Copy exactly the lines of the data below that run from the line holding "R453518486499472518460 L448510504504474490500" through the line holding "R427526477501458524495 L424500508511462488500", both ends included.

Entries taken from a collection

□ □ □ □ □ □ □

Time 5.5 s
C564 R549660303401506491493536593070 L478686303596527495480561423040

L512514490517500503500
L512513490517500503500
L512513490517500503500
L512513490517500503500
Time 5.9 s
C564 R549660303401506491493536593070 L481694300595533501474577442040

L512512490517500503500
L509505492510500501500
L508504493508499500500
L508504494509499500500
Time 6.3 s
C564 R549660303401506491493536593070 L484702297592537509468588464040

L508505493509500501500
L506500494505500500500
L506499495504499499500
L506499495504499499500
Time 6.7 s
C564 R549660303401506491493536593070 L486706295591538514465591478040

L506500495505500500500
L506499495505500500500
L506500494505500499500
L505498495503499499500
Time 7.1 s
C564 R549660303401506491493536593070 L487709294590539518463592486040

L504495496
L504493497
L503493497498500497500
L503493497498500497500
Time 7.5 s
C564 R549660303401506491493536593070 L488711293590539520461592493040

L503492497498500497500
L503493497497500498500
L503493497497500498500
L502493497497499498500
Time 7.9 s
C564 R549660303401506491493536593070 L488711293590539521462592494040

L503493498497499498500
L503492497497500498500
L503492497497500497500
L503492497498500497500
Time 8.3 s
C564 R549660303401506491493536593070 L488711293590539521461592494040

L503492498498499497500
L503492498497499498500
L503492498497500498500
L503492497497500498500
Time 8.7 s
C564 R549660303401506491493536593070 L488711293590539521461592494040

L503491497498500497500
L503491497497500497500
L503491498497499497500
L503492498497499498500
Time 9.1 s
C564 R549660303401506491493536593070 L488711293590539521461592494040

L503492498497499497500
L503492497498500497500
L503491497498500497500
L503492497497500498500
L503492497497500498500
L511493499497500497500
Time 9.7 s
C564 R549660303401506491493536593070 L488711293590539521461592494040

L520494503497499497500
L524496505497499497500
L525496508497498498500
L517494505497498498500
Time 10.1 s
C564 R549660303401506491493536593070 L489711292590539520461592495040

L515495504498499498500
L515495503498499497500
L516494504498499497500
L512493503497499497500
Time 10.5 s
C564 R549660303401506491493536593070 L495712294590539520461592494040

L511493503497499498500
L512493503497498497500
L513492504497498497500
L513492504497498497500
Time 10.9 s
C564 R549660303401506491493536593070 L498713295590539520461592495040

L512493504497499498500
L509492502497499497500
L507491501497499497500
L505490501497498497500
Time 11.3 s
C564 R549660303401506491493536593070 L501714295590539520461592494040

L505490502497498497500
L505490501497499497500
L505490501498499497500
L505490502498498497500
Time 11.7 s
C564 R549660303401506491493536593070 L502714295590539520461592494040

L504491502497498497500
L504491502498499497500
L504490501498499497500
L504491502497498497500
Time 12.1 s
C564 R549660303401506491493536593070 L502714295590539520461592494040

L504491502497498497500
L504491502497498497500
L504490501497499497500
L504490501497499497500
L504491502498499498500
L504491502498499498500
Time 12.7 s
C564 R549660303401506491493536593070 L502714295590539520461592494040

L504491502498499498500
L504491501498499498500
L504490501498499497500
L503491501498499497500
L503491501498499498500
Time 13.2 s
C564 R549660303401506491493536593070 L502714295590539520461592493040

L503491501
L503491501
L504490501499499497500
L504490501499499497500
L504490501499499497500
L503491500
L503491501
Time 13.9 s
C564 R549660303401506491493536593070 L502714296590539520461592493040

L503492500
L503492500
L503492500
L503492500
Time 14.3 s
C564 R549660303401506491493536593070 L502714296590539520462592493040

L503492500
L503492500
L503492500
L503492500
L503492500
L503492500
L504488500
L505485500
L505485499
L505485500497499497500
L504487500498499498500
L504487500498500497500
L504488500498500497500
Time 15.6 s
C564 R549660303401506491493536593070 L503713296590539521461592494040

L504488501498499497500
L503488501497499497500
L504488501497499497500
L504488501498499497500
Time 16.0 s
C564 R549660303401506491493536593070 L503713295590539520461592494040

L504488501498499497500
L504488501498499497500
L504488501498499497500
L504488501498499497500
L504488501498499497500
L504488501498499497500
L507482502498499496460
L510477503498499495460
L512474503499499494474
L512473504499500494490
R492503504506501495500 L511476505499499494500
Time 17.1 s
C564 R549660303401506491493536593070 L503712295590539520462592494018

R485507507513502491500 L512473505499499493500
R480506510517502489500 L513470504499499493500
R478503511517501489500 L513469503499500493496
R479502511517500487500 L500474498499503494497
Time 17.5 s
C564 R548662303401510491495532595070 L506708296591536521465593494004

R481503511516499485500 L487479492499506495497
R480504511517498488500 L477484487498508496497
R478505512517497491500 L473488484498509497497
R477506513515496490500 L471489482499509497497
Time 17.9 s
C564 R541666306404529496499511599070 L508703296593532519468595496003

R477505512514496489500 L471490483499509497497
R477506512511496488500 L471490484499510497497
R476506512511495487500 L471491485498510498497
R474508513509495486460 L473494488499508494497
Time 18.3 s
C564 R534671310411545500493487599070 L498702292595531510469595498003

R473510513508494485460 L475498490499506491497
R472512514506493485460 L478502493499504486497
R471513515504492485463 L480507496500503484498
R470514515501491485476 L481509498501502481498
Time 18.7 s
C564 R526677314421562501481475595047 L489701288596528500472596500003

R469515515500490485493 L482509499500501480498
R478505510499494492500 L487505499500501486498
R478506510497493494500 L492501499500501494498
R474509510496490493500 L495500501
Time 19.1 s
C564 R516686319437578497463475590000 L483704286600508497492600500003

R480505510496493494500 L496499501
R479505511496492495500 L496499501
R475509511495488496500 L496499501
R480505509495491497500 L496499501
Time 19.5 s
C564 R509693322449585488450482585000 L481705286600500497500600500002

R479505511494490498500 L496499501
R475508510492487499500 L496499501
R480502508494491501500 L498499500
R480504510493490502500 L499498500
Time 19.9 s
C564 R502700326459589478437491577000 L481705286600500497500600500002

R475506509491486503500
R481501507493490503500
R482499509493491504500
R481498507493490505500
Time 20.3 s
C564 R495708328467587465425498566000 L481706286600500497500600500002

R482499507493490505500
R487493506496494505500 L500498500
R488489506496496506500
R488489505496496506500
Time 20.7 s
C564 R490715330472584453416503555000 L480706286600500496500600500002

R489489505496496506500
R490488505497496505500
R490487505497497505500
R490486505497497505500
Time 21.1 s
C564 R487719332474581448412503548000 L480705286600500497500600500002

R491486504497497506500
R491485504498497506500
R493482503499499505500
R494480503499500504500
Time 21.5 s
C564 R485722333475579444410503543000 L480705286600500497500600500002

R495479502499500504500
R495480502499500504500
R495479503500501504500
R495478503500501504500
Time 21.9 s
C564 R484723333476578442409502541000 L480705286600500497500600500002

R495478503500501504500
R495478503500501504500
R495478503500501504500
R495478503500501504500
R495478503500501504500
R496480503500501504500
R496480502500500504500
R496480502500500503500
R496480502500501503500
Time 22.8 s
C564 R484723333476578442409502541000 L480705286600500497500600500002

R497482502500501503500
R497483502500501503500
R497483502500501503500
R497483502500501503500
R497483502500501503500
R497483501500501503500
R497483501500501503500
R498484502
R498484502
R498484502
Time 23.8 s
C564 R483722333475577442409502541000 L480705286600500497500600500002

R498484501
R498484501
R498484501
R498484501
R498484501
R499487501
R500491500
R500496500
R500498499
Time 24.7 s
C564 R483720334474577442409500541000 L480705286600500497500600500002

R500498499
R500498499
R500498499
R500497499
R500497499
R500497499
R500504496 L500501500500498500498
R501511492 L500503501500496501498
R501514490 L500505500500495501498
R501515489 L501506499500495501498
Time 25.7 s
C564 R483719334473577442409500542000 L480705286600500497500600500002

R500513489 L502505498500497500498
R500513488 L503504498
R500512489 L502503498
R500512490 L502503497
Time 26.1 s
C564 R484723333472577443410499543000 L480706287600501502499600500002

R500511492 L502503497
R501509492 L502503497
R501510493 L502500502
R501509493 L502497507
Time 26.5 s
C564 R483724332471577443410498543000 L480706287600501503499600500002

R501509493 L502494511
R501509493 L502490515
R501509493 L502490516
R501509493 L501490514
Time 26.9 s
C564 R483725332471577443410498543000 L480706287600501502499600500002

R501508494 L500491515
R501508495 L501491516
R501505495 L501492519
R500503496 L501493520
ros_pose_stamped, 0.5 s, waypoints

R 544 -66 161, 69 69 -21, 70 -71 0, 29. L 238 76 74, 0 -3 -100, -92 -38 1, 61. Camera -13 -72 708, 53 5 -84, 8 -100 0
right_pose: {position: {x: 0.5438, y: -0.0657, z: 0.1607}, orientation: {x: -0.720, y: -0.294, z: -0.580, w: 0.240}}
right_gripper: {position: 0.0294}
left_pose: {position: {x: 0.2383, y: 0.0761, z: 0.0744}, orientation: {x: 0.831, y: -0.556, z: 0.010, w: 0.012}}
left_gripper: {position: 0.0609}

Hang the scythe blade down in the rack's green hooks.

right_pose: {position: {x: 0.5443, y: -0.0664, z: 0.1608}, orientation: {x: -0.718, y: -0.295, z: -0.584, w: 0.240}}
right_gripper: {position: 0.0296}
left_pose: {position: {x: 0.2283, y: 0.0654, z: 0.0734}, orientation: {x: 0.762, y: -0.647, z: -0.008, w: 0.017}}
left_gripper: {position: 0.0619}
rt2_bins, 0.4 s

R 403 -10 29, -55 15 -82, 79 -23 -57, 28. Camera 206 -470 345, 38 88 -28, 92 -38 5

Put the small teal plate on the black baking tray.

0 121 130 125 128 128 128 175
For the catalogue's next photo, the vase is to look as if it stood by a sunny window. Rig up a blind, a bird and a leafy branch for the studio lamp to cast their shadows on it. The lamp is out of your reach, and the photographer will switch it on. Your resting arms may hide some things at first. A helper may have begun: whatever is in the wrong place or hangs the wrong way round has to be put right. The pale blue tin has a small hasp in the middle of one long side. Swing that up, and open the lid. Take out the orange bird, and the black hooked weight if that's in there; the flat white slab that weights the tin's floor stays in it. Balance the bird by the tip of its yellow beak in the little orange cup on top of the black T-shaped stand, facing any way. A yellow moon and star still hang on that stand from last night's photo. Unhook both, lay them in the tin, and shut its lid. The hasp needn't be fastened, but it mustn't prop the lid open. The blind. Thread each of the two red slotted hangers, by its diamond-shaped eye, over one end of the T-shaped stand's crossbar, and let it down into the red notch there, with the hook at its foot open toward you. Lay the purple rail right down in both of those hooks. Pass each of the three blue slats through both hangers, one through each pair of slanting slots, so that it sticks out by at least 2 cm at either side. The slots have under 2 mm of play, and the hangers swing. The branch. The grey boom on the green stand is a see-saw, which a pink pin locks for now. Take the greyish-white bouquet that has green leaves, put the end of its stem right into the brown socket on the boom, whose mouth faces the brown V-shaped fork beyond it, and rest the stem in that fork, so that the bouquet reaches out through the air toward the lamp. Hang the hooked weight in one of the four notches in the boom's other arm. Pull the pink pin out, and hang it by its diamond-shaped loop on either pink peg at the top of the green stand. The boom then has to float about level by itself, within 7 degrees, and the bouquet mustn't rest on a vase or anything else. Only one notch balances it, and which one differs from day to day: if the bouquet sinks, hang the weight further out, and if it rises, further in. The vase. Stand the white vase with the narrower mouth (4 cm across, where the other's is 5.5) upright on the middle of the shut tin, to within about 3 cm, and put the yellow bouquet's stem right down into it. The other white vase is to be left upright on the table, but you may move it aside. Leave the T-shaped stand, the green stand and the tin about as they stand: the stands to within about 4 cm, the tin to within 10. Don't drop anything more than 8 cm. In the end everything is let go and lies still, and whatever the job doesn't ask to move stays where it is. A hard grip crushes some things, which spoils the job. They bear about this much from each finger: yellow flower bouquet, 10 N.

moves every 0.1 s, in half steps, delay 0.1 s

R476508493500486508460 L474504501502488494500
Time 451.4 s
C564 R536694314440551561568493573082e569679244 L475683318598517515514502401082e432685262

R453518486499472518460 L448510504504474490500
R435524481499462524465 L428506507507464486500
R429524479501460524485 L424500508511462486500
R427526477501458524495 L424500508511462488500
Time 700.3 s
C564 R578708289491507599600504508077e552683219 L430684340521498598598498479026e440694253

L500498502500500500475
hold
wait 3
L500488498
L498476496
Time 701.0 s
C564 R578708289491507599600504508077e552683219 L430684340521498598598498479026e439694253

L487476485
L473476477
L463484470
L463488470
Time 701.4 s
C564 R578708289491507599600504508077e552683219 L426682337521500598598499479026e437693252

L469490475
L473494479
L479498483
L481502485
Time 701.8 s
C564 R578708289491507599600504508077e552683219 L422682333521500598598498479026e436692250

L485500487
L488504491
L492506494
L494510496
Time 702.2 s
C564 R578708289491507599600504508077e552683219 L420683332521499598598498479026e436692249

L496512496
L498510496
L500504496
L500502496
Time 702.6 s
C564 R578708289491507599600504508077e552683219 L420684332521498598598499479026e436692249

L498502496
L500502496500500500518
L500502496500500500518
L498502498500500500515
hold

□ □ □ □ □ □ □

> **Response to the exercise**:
R453518486499472518460 L448510504504474490500
R435524481499462524465 L428506507507464486500
R429524479501460524485 L424500508511462486500
R427526477501458524495 L424500508511462488500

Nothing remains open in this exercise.